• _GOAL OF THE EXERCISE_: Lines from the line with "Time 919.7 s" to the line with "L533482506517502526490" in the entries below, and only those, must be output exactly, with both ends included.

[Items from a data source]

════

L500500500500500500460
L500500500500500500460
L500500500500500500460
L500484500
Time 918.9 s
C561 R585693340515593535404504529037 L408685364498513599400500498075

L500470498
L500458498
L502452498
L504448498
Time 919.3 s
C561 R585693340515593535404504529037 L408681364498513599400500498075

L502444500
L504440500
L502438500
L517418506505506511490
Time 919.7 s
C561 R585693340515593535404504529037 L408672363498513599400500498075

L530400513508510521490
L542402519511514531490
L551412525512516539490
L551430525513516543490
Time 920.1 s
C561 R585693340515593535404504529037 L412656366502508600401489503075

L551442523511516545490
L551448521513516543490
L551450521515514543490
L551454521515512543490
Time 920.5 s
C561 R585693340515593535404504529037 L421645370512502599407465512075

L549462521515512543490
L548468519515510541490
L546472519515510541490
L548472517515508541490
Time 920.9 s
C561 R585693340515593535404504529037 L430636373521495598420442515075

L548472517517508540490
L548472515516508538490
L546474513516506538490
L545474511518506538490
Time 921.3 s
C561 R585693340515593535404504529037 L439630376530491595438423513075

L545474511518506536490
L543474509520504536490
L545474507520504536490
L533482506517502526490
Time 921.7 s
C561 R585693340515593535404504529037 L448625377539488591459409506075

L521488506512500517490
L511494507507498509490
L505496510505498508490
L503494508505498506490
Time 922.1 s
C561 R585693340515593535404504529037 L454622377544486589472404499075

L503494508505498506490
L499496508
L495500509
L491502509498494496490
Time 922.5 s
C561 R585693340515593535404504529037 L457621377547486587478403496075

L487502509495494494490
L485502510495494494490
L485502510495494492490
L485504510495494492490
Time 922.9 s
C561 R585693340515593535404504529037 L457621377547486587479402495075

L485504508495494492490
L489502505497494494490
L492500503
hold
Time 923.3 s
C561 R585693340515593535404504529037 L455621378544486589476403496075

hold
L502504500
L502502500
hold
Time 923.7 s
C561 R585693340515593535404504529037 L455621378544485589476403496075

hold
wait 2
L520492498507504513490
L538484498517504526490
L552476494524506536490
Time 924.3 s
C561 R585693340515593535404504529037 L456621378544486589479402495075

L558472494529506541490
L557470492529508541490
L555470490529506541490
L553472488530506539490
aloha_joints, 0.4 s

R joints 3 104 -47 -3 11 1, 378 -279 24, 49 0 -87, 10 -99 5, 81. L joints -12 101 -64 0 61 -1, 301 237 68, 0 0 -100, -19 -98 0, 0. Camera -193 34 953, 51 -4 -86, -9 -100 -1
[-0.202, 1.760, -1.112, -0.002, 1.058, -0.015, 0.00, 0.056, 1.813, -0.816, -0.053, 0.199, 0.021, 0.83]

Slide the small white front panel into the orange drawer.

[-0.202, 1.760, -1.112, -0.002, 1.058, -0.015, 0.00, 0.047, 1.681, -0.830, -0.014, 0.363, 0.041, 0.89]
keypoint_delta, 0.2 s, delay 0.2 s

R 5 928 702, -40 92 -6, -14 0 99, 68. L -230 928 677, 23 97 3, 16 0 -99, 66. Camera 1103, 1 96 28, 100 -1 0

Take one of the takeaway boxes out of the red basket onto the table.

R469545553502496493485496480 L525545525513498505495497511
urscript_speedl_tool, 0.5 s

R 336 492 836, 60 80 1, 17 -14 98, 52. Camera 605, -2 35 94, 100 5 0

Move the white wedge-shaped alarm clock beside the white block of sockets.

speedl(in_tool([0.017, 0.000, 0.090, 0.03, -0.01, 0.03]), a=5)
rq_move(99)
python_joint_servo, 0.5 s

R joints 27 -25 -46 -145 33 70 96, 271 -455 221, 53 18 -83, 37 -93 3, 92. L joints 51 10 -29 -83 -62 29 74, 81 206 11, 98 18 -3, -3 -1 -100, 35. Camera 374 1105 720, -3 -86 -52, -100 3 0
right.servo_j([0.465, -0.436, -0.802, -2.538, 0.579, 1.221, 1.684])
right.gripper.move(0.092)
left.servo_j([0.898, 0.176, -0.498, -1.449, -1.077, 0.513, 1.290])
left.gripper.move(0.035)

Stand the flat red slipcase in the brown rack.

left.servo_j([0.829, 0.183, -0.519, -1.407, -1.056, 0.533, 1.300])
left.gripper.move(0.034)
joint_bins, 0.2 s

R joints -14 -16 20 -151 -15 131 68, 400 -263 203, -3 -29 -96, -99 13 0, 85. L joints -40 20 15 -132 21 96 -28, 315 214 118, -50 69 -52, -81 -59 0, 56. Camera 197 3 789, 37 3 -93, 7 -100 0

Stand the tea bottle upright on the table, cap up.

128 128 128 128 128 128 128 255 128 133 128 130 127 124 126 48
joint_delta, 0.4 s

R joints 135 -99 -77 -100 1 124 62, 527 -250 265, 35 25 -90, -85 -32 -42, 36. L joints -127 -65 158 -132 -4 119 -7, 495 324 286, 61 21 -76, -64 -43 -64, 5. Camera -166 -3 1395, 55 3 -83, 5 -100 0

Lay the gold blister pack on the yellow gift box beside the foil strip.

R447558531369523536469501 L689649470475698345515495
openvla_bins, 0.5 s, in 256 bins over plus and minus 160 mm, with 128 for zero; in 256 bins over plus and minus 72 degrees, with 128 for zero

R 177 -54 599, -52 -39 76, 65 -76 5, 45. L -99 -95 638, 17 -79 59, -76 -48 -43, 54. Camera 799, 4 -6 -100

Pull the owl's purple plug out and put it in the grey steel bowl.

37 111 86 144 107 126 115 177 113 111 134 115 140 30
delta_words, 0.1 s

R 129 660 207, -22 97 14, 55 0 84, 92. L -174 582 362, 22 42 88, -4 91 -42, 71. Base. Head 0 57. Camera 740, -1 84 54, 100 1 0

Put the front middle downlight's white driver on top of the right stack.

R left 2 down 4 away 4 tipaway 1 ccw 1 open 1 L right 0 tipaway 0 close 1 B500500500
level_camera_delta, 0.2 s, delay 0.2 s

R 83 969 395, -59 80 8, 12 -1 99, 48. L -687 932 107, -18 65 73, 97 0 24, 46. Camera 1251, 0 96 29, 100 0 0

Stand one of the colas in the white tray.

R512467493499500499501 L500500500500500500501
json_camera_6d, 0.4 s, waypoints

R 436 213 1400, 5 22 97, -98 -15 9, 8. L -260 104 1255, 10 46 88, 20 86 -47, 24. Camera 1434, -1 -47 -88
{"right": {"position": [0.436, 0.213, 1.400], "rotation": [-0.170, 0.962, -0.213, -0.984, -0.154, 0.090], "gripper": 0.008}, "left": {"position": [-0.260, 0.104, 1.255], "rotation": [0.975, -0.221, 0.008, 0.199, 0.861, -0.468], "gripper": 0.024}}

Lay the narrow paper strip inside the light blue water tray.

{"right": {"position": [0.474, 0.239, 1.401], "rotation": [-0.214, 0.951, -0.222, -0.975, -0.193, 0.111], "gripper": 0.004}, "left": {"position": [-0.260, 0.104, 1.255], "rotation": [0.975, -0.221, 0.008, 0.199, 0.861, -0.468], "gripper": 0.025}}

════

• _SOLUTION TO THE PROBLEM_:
Time 919.7 s
C561 R585693340515593535404504529037 L408672363498513599400500498075

L530400513508510521490
L542402519511514531490
L551412525512516539490
L551430525513516543490
Time 920.1 s
C561 R585693340515593535404504529037 L412656366502508600401489503075

L551442523511516545490
L551448521513516543490
L551450521515514543490
L551454521515512543490
Time 920.5 s
C561 R585693340515593535404504529037 L421645370512502599407465512075

L549462521515512543490
L548468519515510541490
L546472519515510541490
L548472517515508541490
Time 920.9 s
C561 R585693340515593535404504529037 L430636373521495598420442515075

L548472517517508540490
L548472515516508538490
L546474513516506538490
L545474511518506538490
Time 921.3 s
C561 R585693340515593535404504529037 L439630376530491595438423513075

L545474511518506536490
L543474509520504536490
L545474507520504536490
L533482506517502526490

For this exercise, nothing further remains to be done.